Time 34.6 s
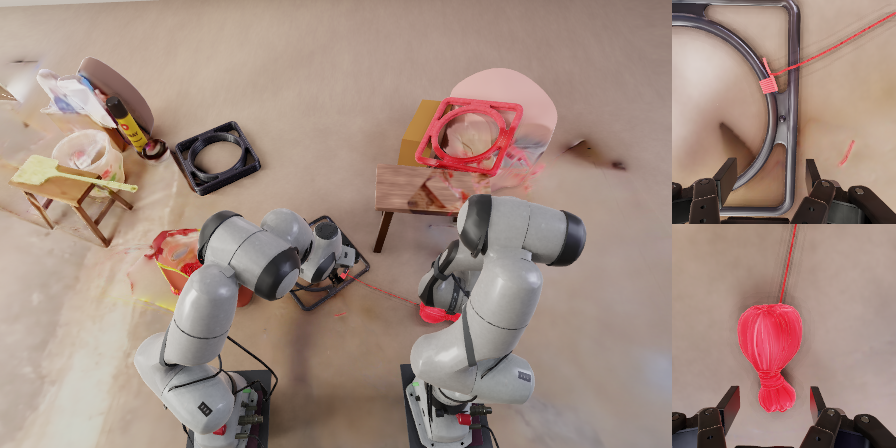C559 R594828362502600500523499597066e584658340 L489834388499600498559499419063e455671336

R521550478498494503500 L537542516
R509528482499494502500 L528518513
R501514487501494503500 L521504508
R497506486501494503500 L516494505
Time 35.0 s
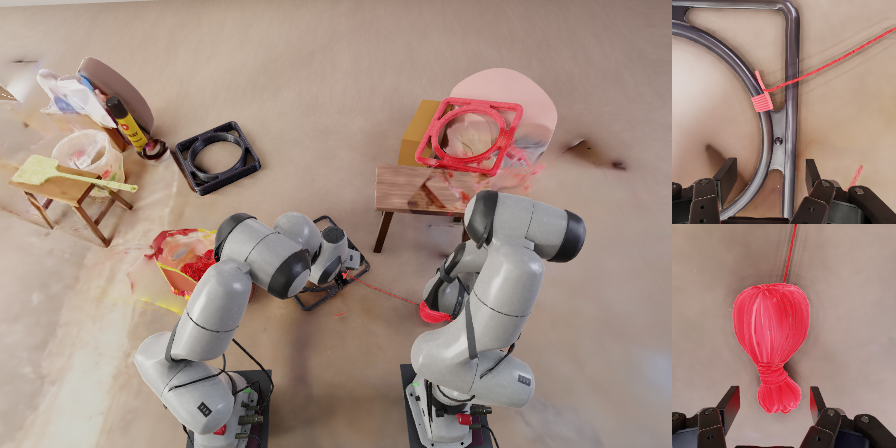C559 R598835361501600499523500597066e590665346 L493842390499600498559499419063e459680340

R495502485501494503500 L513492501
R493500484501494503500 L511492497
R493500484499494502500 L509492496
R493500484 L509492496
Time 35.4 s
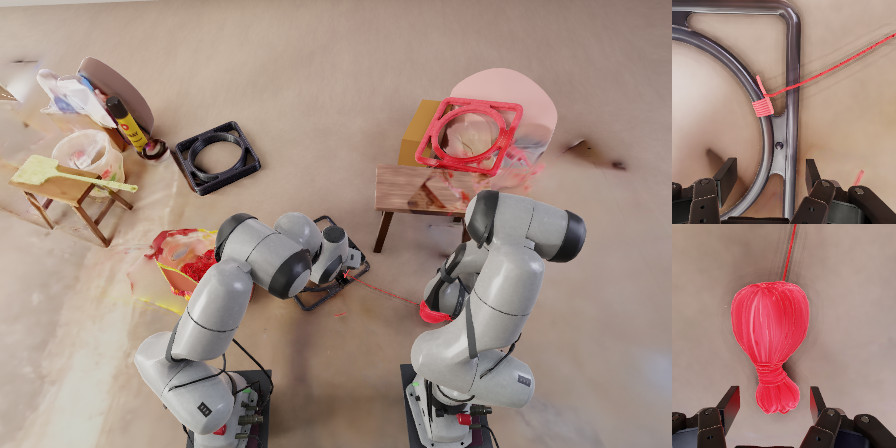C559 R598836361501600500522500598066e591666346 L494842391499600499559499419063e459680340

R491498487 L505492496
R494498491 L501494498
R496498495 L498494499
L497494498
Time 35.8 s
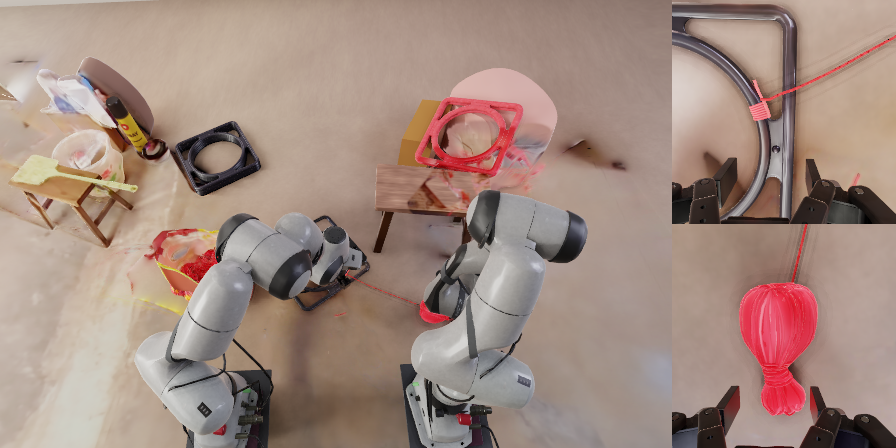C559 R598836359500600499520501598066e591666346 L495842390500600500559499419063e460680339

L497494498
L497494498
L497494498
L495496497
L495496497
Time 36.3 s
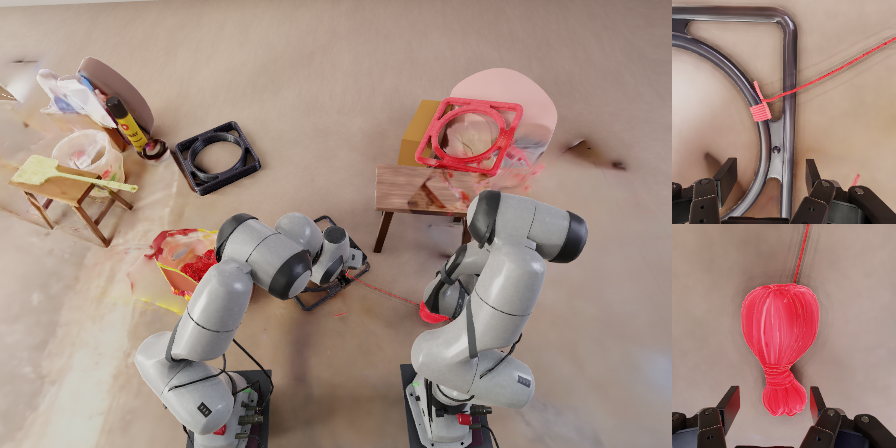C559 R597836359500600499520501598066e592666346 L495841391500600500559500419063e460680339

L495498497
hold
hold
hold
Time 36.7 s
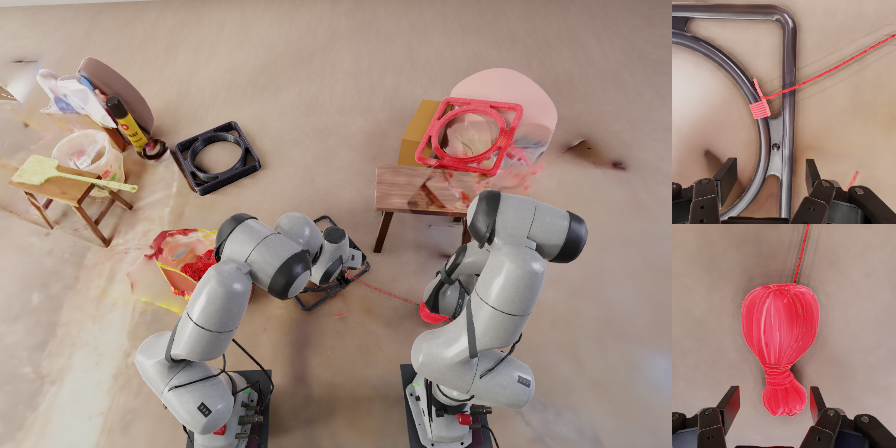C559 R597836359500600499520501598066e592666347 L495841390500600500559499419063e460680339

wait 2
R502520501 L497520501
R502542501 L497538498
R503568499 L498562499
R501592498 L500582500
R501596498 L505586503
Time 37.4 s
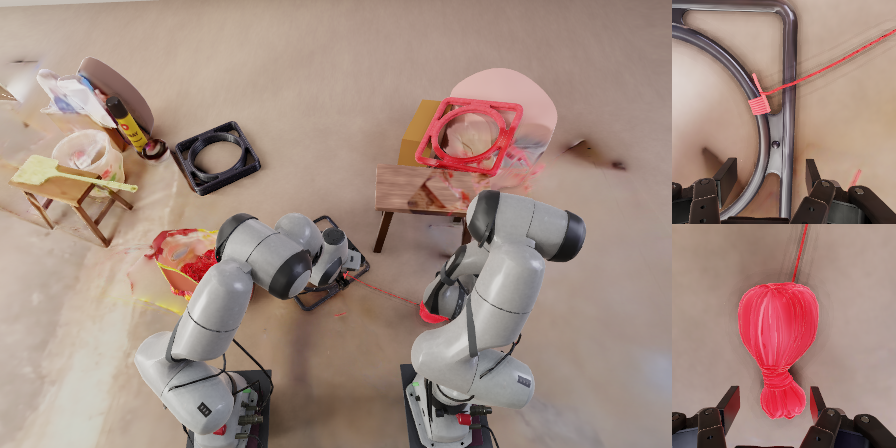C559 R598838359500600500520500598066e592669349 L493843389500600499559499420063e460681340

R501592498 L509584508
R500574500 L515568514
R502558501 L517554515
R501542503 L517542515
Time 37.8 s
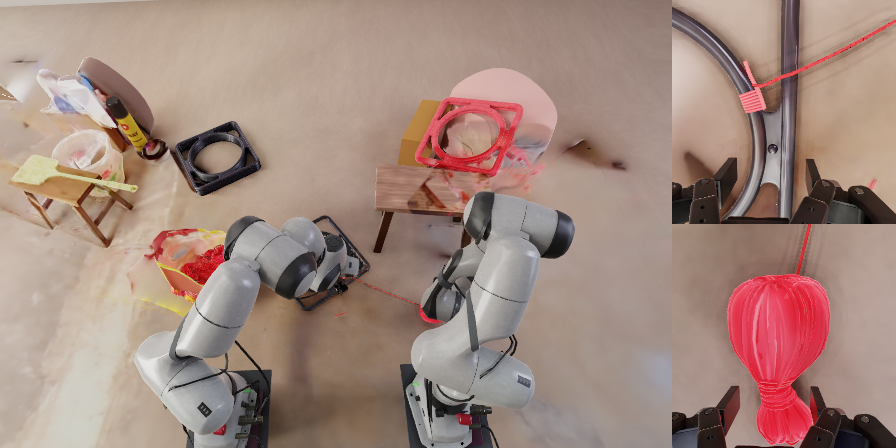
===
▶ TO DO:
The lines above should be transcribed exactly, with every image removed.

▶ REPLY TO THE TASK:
Time 34.6 s
C559 R594828362502600500523499597066e584658340 L489834388499600498559499419063e455671336

R521550478498494503500 L537542516
R509528482499494502500 L528518513
R501514487501494503500 L521504508
R497506486501494503500 L516494505
Time 35.0 s
C559 R598835361501600499523500597066e590665346 L493842390499600498559499419063e459680340

R495502485501494503500 L513492501
R493500484501494503500 L511492497
R493500484499494502500 L509492496
R493500484 L509492496
Time 35.4 s
C559 R598836361501600500522500598066e591666346 L494842391499600499559499419063e459680340

R491498487 L505492496
R494498491 L501494498
R496498495 L498494499
L497494498
Time 35.8 s
C559 R598836359500600499520501598066e591666346 L495842390500600500559499419063e460680339

L497494498
L497494498
L497494498
L495496497
L495496497
Time 36.3 s
C559 R597836359500600499520501598066e592666346 L495841391500600500559500419063e460680339

L495498497
hold
hold
hold
Time 36.7 s
C559 R597836359500600499520501598066e592666347 L495841390500600500559499419063e460680339

wait 2
R502520501 L497520501
R502542501 L497538498
R503568499 L498562499
R501592498 L500582500
R501596498 L505586503
Time 37.4 s
C559 R598838359500600500520500598066e592669349 L493843389500600499559499420063e460681340

R501592498 L509584508
R500574500 L515568514
R502558501 L517554515
R501542503 L517542515
Time 37.8 s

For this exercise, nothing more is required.